For appanages in ancient law see the Essai sur les apanages ou mémoires historiques de leur établissement, attributed to Du Vaucel, about 1780. (J. P. E.)
APPAREL (from O. Fr. aparail, aparailler, mod. appareil, from Low Lat. adpariculare, to make fit or equal), equipment, outfit, things furnished for the proper performance of anything, now chiefly used of dress. The word is also applied to the “orphreys,” i.e. embroidered strips or borders, on ecclesiastical vestments.

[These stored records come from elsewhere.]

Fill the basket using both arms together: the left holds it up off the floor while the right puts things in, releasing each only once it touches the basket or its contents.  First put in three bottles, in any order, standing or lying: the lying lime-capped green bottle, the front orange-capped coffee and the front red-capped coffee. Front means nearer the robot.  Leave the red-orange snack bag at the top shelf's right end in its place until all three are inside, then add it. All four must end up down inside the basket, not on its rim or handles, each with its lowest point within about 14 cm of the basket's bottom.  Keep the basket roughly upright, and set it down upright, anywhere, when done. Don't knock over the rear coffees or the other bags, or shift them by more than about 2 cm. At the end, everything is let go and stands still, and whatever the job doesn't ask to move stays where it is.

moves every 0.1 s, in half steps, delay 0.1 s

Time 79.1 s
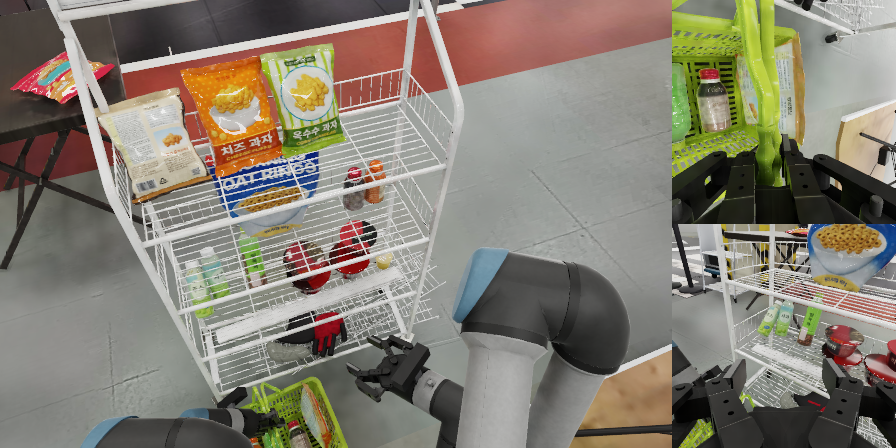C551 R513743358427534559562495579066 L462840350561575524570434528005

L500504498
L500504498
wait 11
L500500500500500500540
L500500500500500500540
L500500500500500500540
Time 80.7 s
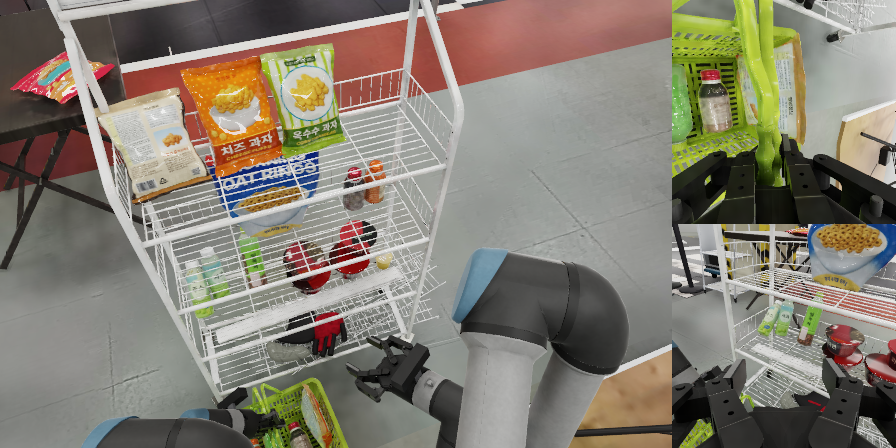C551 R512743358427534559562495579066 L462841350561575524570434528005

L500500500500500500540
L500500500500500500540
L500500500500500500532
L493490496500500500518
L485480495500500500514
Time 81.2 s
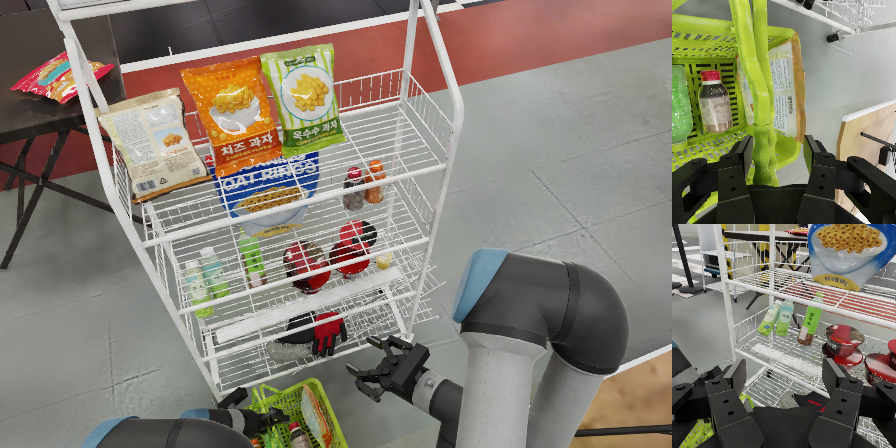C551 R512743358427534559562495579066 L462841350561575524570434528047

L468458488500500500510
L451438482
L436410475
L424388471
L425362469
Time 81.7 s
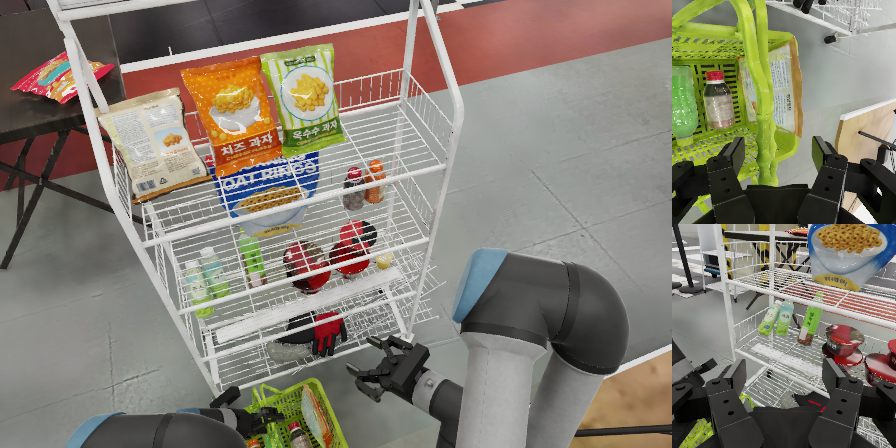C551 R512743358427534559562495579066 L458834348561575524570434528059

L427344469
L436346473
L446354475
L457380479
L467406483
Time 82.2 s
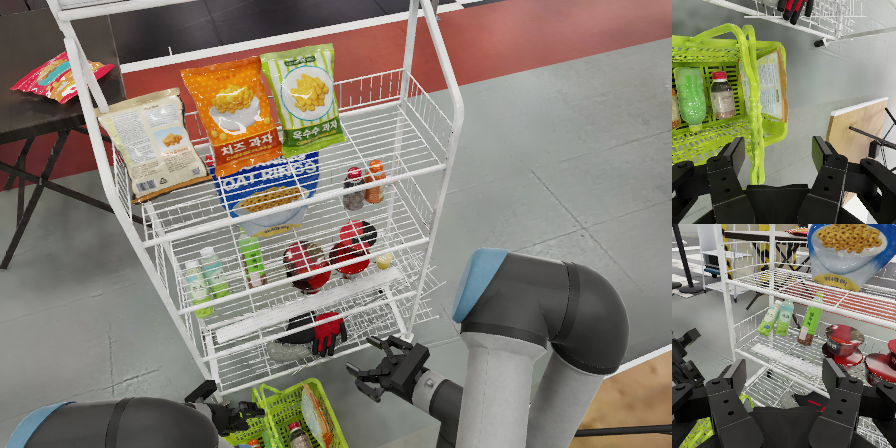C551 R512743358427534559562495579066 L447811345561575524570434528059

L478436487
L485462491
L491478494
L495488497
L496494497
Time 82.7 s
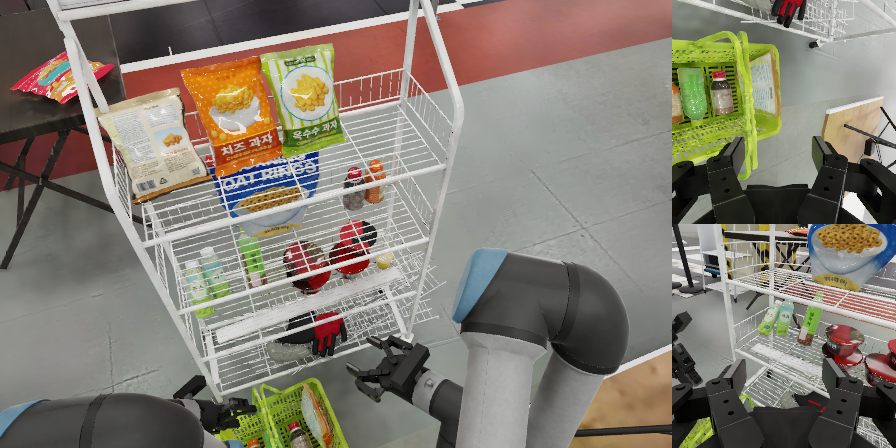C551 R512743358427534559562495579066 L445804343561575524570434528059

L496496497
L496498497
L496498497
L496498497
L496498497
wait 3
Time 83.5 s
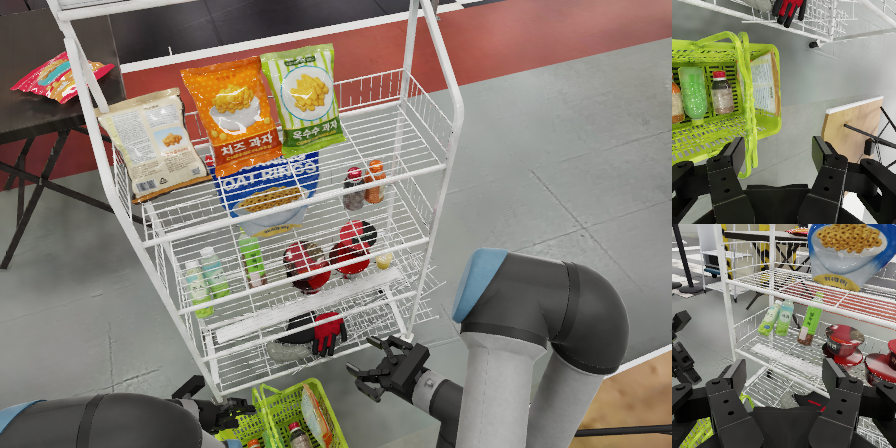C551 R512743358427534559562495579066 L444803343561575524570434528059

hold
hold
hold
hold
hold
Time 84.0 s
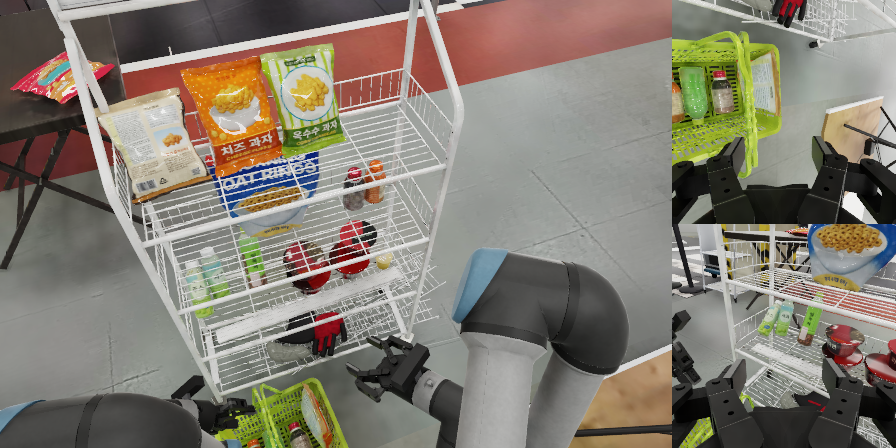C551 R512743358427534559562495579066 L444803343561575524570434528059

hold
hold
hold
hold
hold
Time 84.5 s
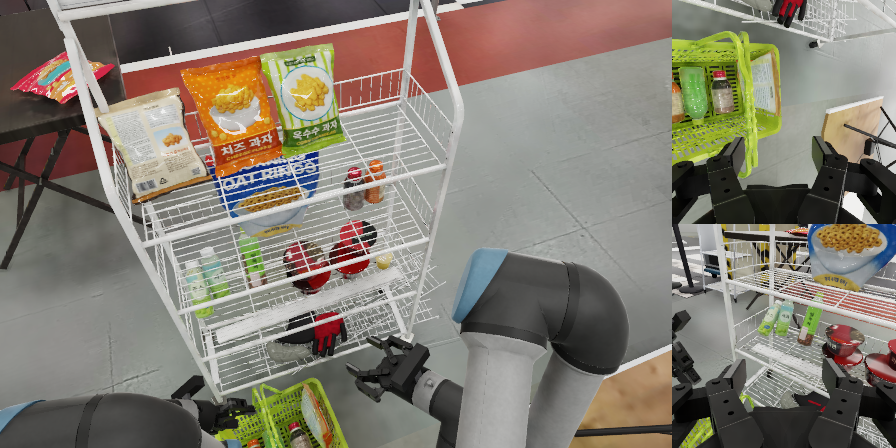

APPARITIONS. An apparition, strictly speaking, is merely an appearance (Lat. apparere, to appear), the result of perception exercised on any stimulus of any of the senses. But in ordinary usage the word apparition denotes a perception (generally through the sense of sight) which cannot, as a rule, be shown to be occasioned by an object in external nature. We say “as a rule” because many so-called apparitions are merely illusions, i.e. misconstructions of the perceptive processes, as when a person in a bad light sees a number of small children leading a horse, and finds, on nearer approach, that he sees two men carrying bee-hives suspended from a pole. Again, Sir Walter Scott’s vision of Byron, then lately dead, proved to be a misconstruction of certain plaids and cloaks hanging in the hall at Abbotsford, or so Sir Walter declared. Had he not discovered the physical basis of this illusion (which, while it lasted, was an apparition, technically speaking), he and others might have thought that it was an apparition in the popular sense of the word, a ghost. In popular phraseology a ghost is understood to be a phantasm produced in some way by the spirit of a dead person, the impression being usually visual, though the ghost, or apparition, may also affect the sense of hearing (by words, knocks, whistles, groans and so forth), or the sense of touch, or of weight, as in the case of the “incubus.” In ordinary speech an apparition of a person not known to the percipient to be dead is called a wraith, in the Highland phrase, a spirit of the living. The terms ghost and wraith involve the hypothesis that the false perceptions are caused by spirits, a survival of the archaic animistic hypothesis (see Animism), an hypothesis as difficult to prove as to disprove. Apparitions, of course, are not confined to anthropomorphic phantasms; we hear of phantom coaches (sometimes seen, but more frequently heard), of phantom dogs, cats, horses, cattle, deer, and even of phantom houses.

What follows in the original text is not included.